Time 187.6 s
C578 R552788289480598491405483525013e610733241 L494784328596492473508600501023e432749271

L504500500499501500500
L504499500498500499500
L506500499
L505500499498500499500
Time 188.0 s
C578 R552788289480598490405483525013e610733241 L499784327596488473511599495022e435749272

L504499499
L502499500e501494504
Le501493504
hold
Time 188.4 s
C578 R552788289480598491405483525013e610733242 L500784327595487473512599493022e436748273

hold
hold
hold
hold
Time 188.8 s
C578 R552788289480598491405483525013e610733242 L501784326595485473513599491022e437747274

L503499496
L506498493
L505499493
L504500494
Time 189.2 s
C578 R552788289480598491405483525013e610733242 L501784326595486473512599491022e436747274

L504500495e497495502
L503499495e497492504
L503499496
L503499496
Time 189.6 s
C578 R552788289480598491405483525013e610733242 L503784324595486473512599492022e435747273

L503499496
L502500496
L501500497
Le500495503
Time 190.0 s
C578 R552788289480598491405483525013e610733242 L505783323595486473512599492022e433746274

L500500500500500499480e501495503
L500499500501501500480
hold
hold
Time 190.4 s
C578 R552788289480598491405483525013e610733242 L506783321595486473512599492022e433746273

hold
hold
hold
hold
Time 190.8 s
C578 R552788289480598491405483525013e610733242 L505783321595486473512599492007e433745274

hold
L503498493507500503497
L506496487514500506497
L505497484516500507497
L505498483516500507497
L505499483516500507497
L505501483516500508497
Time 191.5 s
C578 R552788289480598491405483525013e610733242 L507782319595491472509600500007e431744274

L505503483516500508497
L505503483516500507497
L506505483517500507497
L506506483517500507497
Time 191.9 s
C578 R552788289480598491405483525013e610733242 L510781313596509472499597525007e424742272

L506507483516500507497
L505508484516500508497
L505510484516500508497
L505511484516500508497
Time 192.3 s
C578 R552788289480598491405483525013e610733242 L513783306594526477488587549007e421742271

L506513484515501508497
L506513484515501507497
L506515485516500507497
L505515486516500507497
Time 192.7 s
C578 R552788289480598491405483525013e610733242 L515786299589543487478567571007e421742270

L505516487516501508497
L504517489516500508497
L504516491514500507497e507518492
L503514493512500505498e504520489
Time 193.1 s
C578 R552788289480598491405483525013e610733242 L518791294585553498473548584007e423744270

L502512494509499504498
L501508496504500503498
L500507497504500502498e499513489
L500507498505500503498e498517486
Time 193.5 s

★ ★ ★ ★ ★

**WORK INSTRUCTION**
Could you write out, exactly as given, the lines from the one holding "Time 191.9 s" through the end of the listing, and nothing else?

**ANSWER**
Time 191.9 s
C578 R552788289480598491405483525013e610733242 L510781313596509472499597525007e424742272

L506507483516500507497
L505508484516500508497
L505510484516500508497
L505511484516500508497
Time 192.3 s
C578 R552788289480598491405483525013e610733242 L513783306594526477488587549007e421742271

L506513484515501508497
L506513484515501507497
L506515485516500507497
L505515486516500507497
Time 192.7 s
C578 R552788289480598491405483525013e610733242 L515786299589543487478567571007e421742270

L505516487516501508497
L504517489516500508497
L504516491514500507497e507518492
L503514493512500505498e504520489
Time 193.1 s
C578 R552788289480598491405483525013e610733242 L518791294585553498473548584007e423744270

L502512494509499504498
L501508496504500503498
L500507497504500502498e499513489
L500507498505500503498e498517486
Time 193.5 s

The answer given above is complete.